Soller : As pessoas expressaram isso com muita clareza no ano passado. Uma grande insatisfação que vem de uma discrepância. Quando você compara com outras funções essenciais à Justiça – como Ministério Público (MP) e Poder Judiciário -, você vê uma diferença muito grande de estrutura e remuneração. Um gap que eu nunca tinha observado, não com essa profundidade que se apresentou. Isso levou à paralisia de atividades na advocacia pública. Dentro da PGFN, perdemos pessoal nas áreas voltadas para grandes devedores e acompanhamento das ações mais relevantes. Isso teve seu preço. É um grande desafio assumir num momento em que nenhuma dessas insatisfações foi resolvida.

Valor: Houve alguma evolução em relação aos pleitos da categoria?

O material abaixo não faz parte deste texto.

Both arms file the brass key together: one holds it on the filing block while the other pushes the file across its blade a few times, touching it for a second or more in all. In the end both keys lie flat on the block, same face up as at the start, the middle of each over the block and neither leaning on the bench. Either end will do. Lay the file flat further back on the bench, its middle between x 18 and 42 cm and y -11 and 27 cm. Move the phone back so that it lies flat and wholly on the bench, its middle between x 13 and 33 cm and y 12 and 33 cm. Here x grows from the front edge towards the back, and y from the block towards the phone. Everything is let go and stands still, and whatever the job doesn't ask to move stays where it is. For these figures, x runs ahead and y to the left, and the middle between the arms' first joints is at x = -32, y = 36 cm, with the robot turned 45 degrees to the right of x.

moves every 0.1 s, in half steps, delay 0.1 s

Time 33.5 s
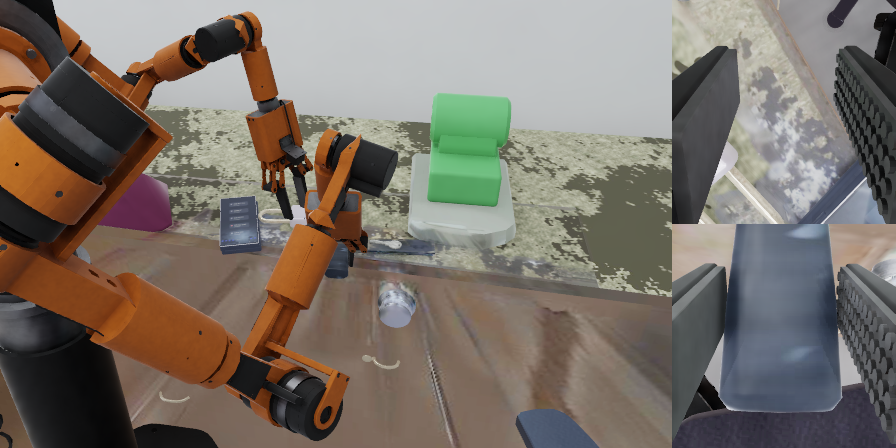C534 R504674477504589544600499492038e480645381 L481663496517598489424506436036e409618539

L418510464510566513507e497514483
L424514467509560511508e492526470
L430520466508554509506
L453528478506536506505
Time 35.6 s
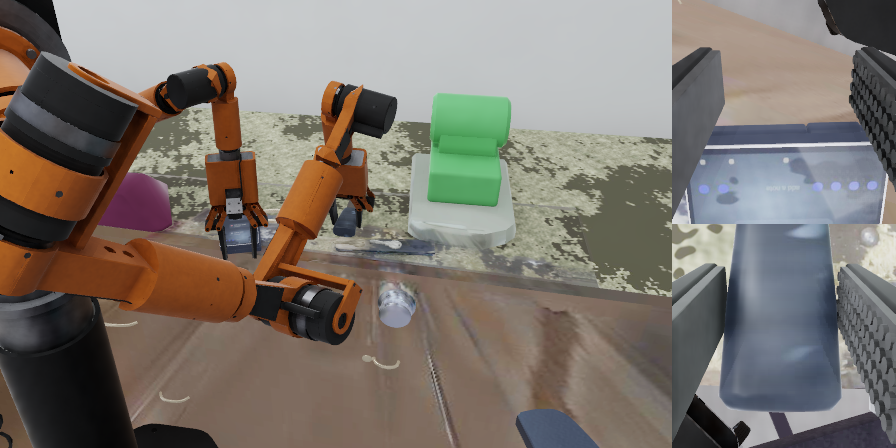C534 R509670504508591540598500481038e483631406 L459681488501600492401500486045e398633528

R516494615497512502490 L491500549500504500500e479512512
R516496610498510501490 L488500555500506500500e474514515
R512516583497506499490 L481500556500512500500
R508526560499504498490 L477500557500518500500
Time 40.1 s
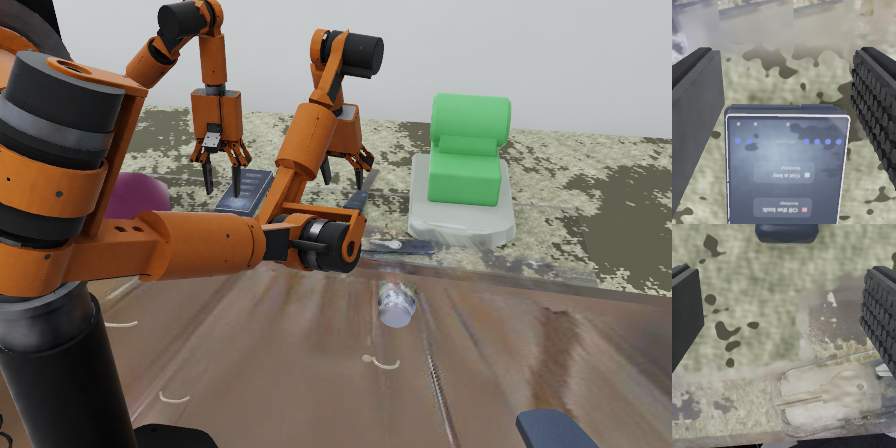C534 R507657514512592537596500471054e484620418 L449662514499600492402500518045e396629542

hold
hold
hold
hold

Soller : Foi encaminhado um projeto de lei ao Congresso em que se busca tratar dessas insatisfações em alguma medida. Não que ali se esteja tratando da mesma forma que o Judiciário e o MP. Mas se pegou um diferencial que a advocacia pública tem e é só dela. E que está consagrado agora no novo Código de Processo Civil (CPC), que é o dever de os honorários advocatícios serem destinados aos advogados públicos. Como está no Estatuto da OAB para qualquer advogado. E que as procuradorias regionais, estaduais e municipais, já tinham. O que esse projeto busca fazer é disciplinar a forma como esse direito será exercido. Além disso, uma pequena recomposição foi prevista, escalonada. Não digo que resolve por completo a insatisfação dos colegas, que é maior do que isso. Também temos uma função fundamental à Justiça. Defendemos todas as políticas públicas, o erário público, cobramos a dívida ativa e atuamos pela União em causas bilionárias. Sem isso, o Estado não se sustenta.

Valor: Algo foi feito para otimizar o trabalho dos profissionais?

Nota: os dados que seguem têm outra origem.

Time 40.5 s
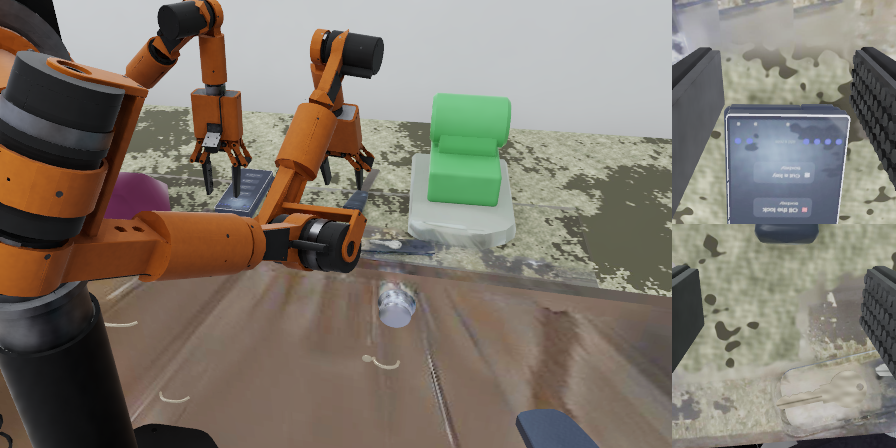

Soller : Sim. Um outro projeto cria uma carreira estruturada de apoio administrativo no âmbito da Advocacia-Geral da União (AGU). Hoje em dia, o que usamos é um plano de cargos do Ministério da Fazenda, mas que também atende Receita e Secretaria do Tesouro, entre outros. Com uma carreira de apoio, poderíamos nos concentrar em fazer o que é mais relevante, mais valioso para a instituição. E não se perder em coisas que poderiam ser resolvidas por servidores administrativos.

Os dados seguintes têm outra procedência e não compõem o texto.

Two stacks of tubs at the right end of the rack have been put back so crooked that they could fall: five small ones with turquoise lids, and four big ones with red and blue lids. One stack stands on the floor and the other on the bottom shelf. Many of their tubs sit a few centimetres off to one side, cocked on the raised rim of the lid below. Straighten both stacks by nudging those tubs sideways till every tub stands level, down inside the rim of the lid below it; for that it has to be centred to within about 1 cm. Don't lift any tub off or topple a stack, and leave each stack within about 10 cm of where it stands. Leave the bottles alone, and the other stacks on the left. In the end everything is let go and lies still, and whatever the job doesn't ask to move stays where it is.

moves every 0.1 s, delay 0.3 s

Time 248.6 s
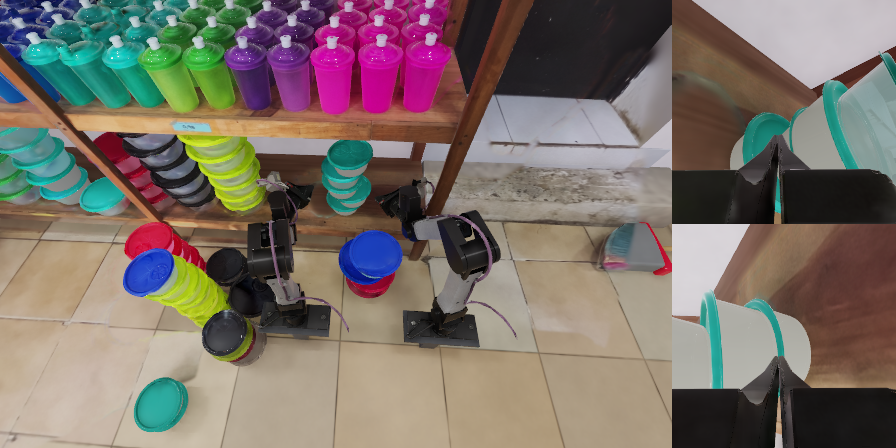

Valor: Quais medidas que constam do novo CPC vão impactar a PGFN?

Soller : O principal ponto é o dos honorários. É inegável que é um grande estímulo para a advocacia privada e pública. E quem paga é a parte. Não é dinheiro público e [o mecanismo] vem auxiliar como elemento de eficiência, não é uma questão unicamente corporativa. É fácil imaginar que haverá um número muito maior de impugnações aos valores das causas. Mas o ganho é grande.